Custom Docker Image

Kubernetes containers are typically running using non-root user for ensuring a high degree of security. As a result, installing an OS software package in the running pod is prohibited and hence, concrete planning is a must to make sure that the installed OS software and its associated drivers suffice the application’s requirement. This article describes the method to build a custom docker image by installing the compatible CUDA driver version in the CML (Cloudera Machine Learning) engine image so that the CML session pod can make use of the GPU card.

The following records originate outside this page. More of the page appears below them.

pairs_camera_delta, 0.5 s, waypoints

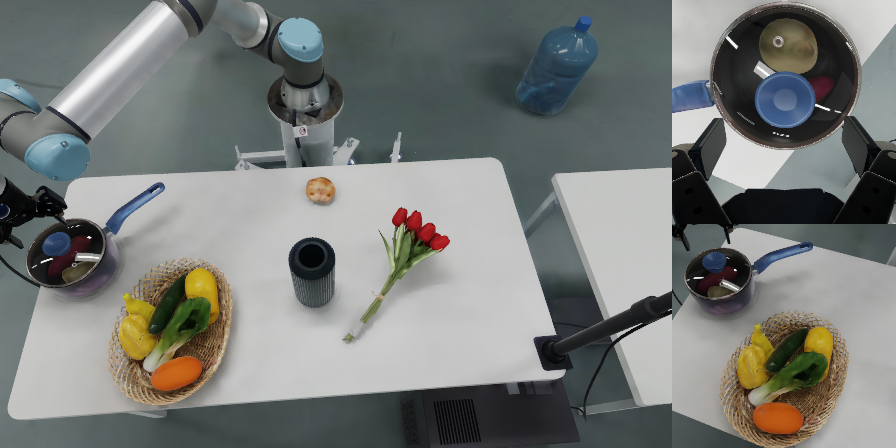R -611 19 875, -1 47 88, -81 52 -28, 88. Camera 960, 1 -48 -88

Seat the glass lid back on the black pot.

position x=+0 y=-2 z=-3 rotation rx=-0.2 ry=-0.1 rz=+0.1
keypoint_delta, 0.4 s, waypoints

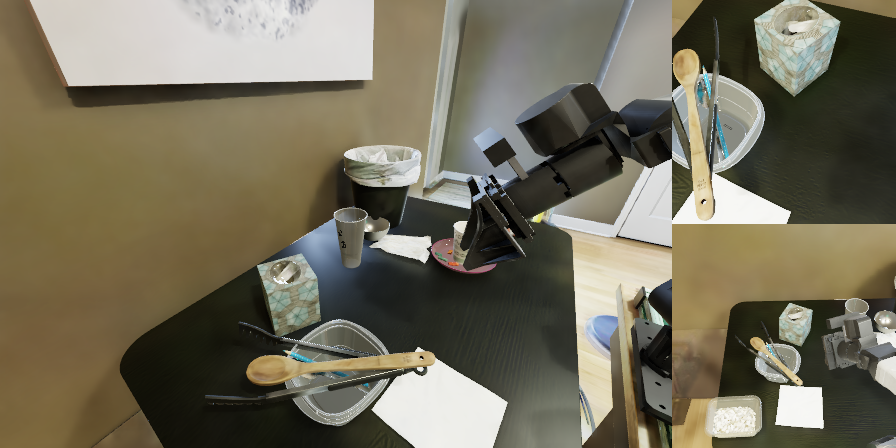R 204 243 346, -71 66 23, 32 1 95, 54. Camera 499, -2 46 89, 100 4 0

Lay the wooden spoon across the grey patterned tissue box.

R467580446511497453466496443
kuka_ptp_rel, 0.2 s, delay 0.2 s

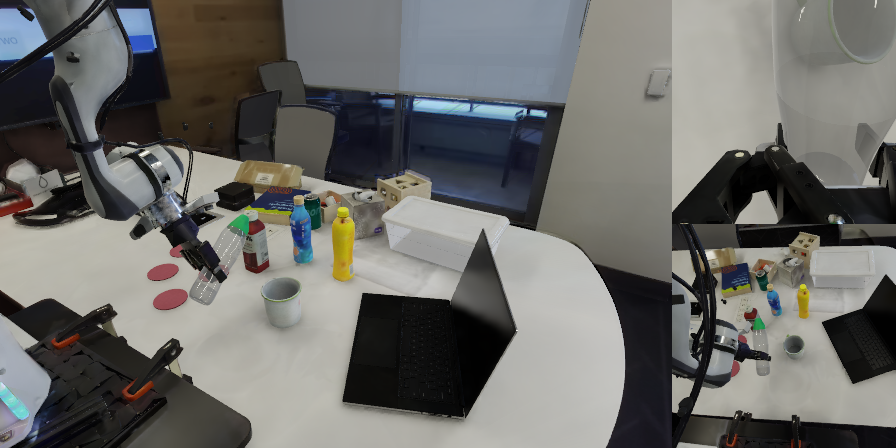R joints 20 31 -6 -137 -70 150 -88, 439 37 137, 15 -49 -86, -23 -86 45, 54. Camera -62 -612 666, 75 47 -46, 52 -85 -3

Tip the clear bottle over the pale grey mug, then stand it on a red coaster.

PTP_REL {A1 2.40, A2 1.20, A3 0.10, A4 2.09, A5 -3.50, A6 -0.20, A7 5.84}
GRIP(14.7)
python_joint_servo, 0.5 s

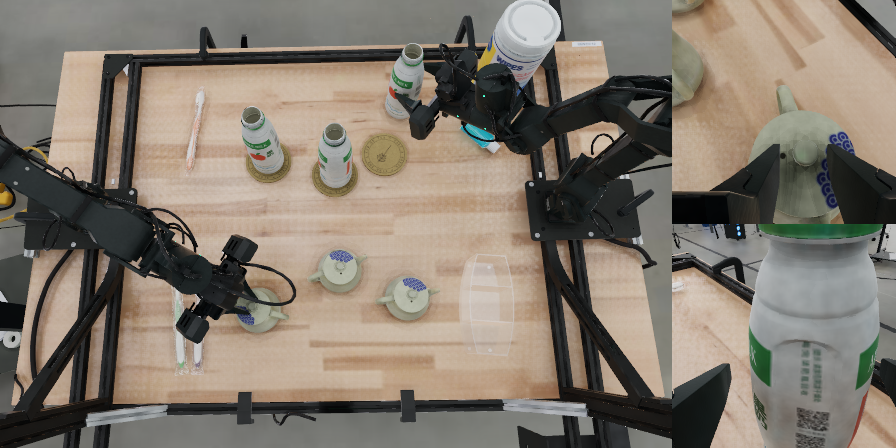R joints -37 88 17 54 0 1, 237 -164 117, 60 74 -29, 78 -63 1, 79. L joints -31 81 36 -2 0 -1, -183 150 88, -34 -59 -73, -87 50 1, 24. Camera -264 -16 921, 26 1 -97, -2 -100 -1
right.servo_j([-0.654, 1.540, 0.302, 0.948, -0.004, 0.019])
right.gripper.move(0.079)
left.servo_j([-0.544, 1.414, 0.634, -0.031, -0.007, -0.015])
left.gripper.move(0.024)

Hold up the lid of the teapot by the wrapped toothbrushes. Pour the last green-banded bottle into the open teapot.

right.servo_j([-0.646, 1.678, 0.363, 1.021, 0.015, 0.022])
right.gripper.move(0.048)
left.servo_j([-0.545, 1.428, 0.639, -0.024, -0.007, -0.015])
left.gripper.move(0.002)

Prepare the Dockerfile as shown in the following example. The filename is cudatoolkit_for_tf.Dockerfile.

 FROM docker.repository.cloudera.com/cloudera/cdsw/engine:16-cml-2022.01-2
 USER root
 ARG OS=ubuntu1804
 ARG cudnn_version=8.1.0.77
 ARG cuda_version=cuda11.2

 RUN wget https://developer.download.nvidia.com/compute/cuda/repos/${OS}/x86_64/cuda-${OS}.pin 
 RUN mv cuda-${OS}.pin /etc/apt/preferences.d/cuda-repository-pin-600
 RUN apt-key adv --fetch-keys https://developer.download.nvidia.com/compute/cuda/repos/${OS}/x86_64/3bf863cc.pub
 RUN add-apt-repository "deb https://developer.download.nvidia.com/compute/cuda/repos/${OS}/x86_64/ /"
 RUN apt-get update

 RUN apt-get install -y cuda-toolkit-11-2
 RUN apt-get install -y libcudnn8=${cudnn_version}-1+${cuda_version}
 RUN apt-get install -y libcudnn8-dev=${cudnn_version}-1+${cuda_version}
 RUN apt-get install -y python3
 RUN apt-get install -y python3-pip
 RUN python3 -m pip install tensorflow

Build the docker image.

 docker build --network host -t nexus.cdpkvm.cldr:9999/cdppvcds140/cudatoolkit_tf:11.3 . -f cudatoolkit_for_tf.Dockerfile

Upon successful build, push it into the Nexus registry. In this example, the Nexus docker registry hosts the container image.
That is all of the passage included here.